"I couldn't go out for biking, running, walking due to security concerns," Fr. Picardal said.
Fr. Amado Picardal, was an early critic of Duterte’s war on drugs that has reportedly left more than 4,500 suspects dead since the president took office in 2016. Picardal told CBS that he has gone into a “more secure location.”
“I couldn’t go out for biking, running, walking due to security concerns,” Picardal told CBS.
“I have left my hermitage in the mountain and transferred to a more secure location to continue my life as a hermit far away out of reach from the death squad,” he said.
While assigned in Davao, Philippines, where Duterte served as mayor before his election to the presidency, Picardel said that he helped compile a report on the extrajudicial killings that had taken place there between 1998 and 2015.
“This is most likely one of the reasons that I am being targeted by the death squad,” Picardal said according to the CBS report.

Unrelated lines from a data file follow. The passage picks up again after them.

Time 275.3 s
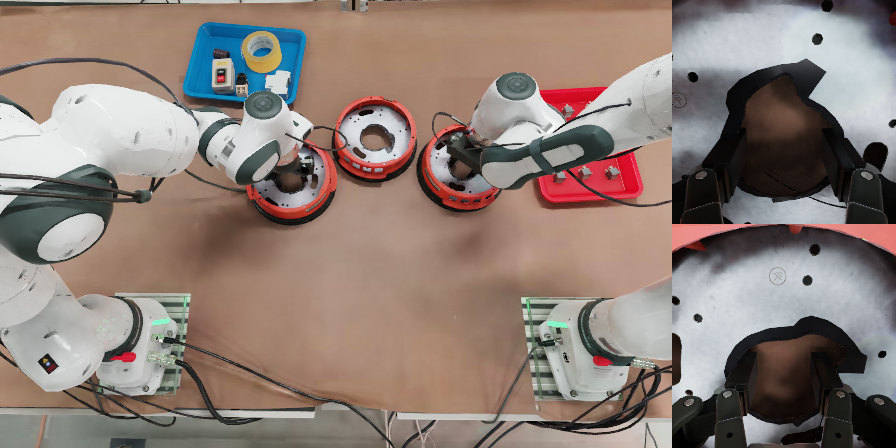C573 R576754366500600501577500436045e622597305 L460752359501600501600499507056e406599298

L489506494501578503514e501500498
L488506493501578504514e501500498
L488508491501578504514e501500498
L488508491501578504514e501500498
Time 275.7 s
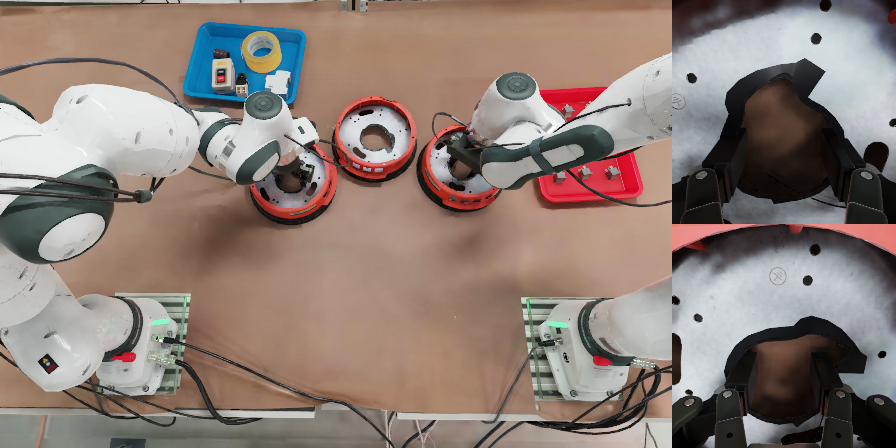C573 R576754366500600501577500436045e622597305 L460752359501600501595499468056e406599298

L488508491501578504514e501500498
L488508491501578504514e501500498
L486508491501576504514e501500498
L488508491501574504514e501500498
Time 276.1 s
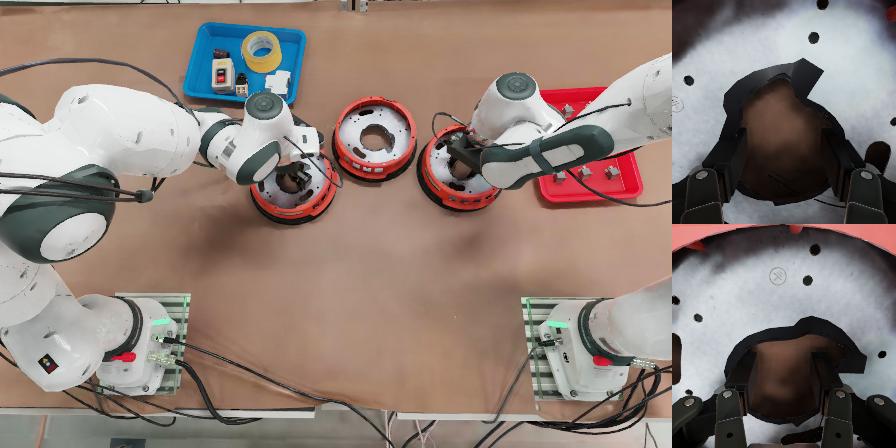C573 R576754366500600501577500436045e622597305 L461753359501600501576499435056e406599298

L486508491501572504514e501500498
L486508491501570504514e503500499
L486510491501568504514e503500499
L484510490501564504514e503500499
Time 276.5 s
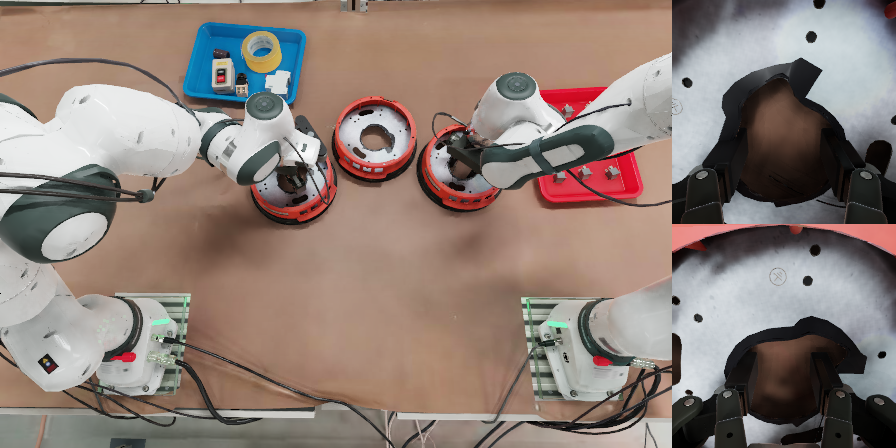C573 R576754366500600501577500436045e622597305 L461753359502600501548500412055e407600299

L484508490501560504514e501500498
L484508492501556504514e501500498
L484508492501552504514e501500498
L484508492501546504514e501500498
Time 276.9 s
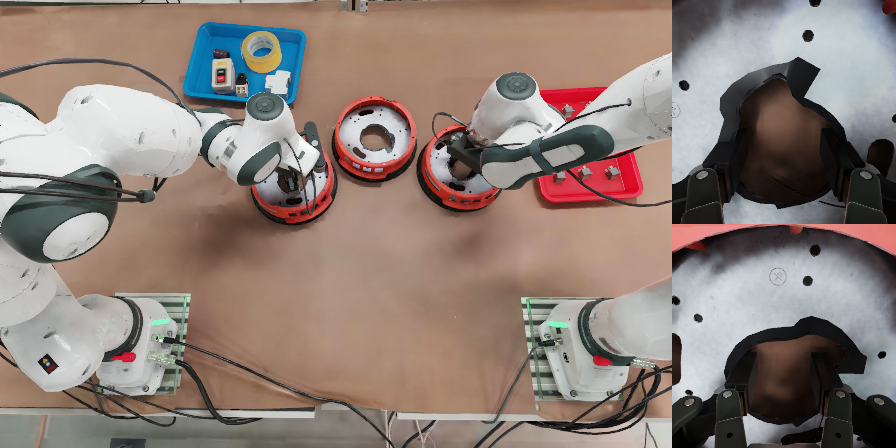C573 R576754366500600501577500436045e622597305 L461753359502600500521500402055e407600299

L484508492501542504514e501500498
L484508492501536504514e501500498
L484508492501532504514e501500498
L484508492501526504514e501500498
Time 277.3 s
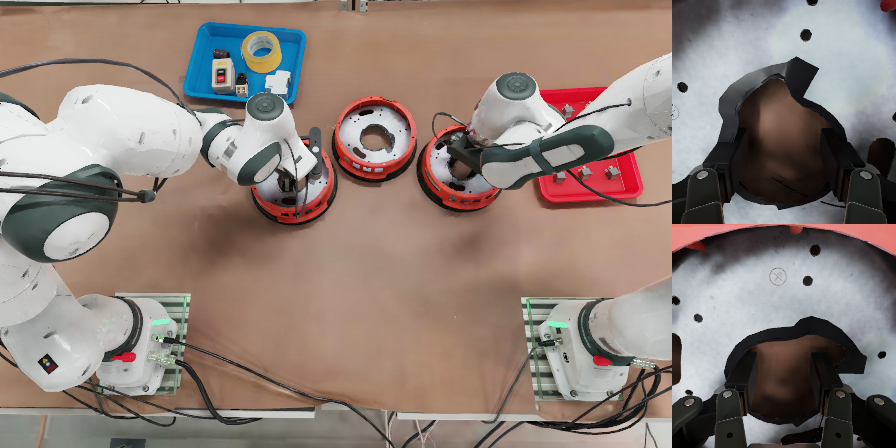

Catholic leaders in the Philippines have been some of the most vocal critics of Duterte’s deadly war on drugs, and in recent months the Philippines strongman has lashed out publicly at the Catholic Church.
In a televised speech in June, Duterte ridiculed Catholic doctrine, saying, “Who is this stupid God? This son of a b**** is then really stupid.”
Three priests have been murdered in the last eight months, and in response to accusations that Duterte’s regime may have been responsible, Duterte denied any involvement, and put the blame on the murdered priests themselves.
“If you are a priest, and you have an affair with the wife of a soldier or a mayor, you will really die,” said Duterte, according to a report in ABS-CBN News. He also said that priests are “no better than me,” adding, “some priests have two wives.”